One-Legged Reach Down

This stretch counters the lunge. Step one foot forward and simultaneously reach the same-side arm toward the ground. Lift your back leg, leading with your heel, until it is in a perfectly straight line with your back. Point your toes toward the ground and tighten your core to keep balance. Stand up slowly and repeat with your opposite leg and arm.

Quadriceps Pulls

An elementary stretch, the quadriceps pull is simple. Take a step forward with one leg. Bend the opposite (back) knee and bring the same-side hand behind you to reach for your outer ankle. Stretch by pulling at your hip, not just at the ankle. Your other arm can reach up for better balance. Release the ankle after about five seconds and repeat on the other side.

Leg Pull-ups / High Knees

Complementing the quadriceps pull, this stretches the other side of your leg. Simply step forward and bend your back knee. Bring your back knee to your chest and meet it with both of your arms (wrapped around your leg, right below the knee). Pull your entire leg up from the hip to get the deepest stretch. Release your leg and step forward with the leg you just stretched; then repeat with the opposite leg.

High Kicks

Also known as “Frankensteins,” this stretch may remind you of a toy soldier. Standing with both feet together, kick one foot as high as you can. Reach both arms straight out at shoulder-height as a target to kick towards. After you kick, step forward, and kick with your other leg.

Back & Hips

In softball, your hips are a main source of power. You also need a strong lower back to counter seven innings of standing hunched over in the ready position. The next few warm-ups are optimal ways to stretch your back and hips.

Iron Cross

If you’re feeling a little tight in the back, this stretch is perfect. Lie on the ground and spread your arms out to your sides at shoulder-height. Slowly swing one leg to the opposite-side shoulder, while keeping the other leg on the ground. That is, if you’re starting with your right leg, swing it up to your left shoulder (over your right leg). As you swing, allow your hips and lower back to naturally roll to the side, but keep your shoulders on the ground. Also, try to keep your toes pointed toward the ceiling.


The opposite of the iron cross, the scorpion also stretches your low back and hips. Lay on your stomach with your arms to the sides at shoulder-height. Then swing one leg over the other (your knee will naturally bend) to its opposite-side shoulder. If starting with your right leg, bend your right knee and swing your right leg up towards your left shoulder. Allow your lower back and hips to naturally roll as you swing your legs, but keep your chest on the ground. Also try to keep your chin on the ground, but your head up.


You will also need to focus on your arms before you hit the field and start throwing.
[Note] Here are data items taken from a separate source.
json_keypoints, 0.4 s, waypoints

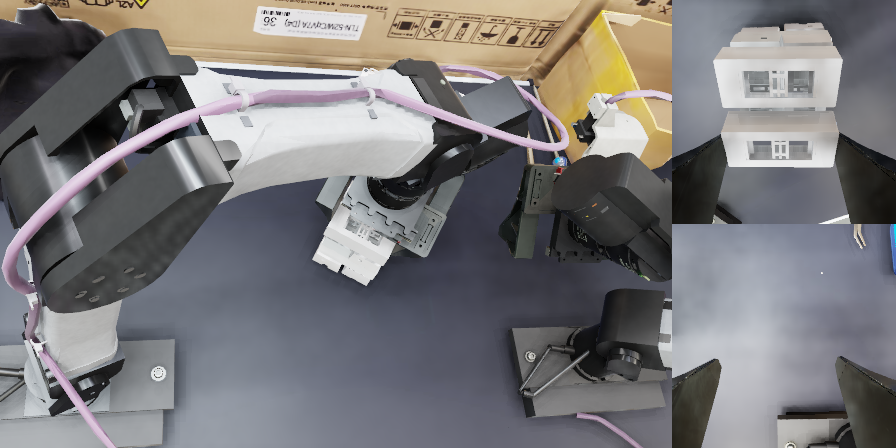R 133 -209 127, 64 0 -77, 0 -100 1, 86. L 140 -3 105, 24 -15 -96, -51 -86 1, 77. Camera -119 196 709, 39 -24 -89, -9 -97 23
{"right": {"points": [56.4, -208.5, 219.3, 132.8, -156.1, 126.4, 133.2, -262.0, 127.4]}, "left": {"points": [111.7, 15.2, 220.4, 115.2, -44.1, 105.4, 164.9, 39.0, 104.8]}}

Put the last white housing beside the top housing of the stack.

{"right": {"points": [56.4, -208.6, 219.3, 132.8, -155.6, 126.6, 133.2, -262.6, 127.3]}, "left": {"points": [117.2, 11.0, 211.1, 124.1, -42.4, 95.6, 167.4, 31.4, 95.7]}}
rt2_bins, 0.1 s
These stretches can be done standing or while doing stationary leg stretches, such as lunges, at the end of your calesthenic routine.

Triceps & Shoulders

The most fundamental stretches — ones you will do throughout your softball career — are triceps and shoulder stretches:

  1. Pull one arm across your chest. Hold that elbow with your opposite hand for 15 seconds. Release and switch arms.
  2. Next, reach one arm up to the sky, then bend your elbow and reach your hand down your back (palm facing your back). Use your other arm to push down on your elbow for a deeper stretch.
  3. To get a great overall stretch, try this: Reach both arms behind your back and clasp your fingers. Then, bring both arms up towards the sky. Repeat the motion, but clasp your fingers above your head and reach for the sky, palms up. Lastly, clasp your hands in front of your chest and reach outward, palms facing forward. You can do this last stretch one arm at a time for a deep forearm stretch.
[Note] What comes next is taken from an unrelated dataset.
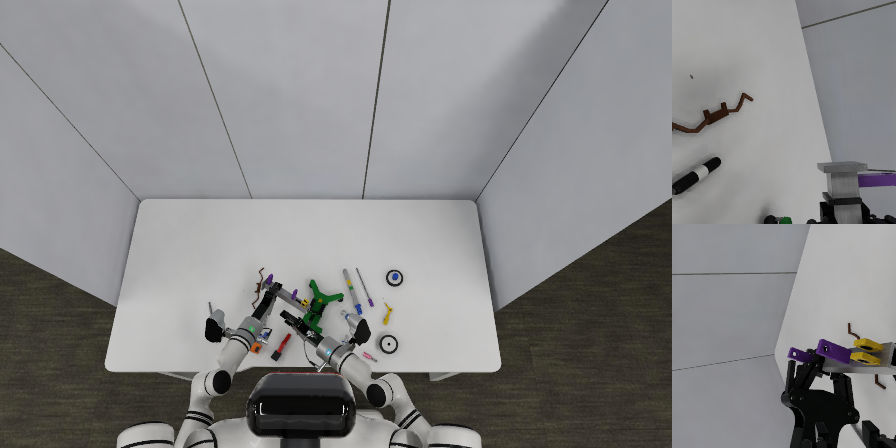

You can also do arm circles — both small and large, forward and backward — to really loosen up the shoulder sockets. Take them nice and easy, though; don’t throw your arms too wildly.

Get Moving

With proper stretching, you’ll decrease the likelihood of injury in softball. The game calls for agility and rapid movements — on the bases and on the field — and calesthenic stretches are perfect to ready your body for competition. When done with a team, they can heighten comradery. When done alone, they’ll give you just what you need to get moving.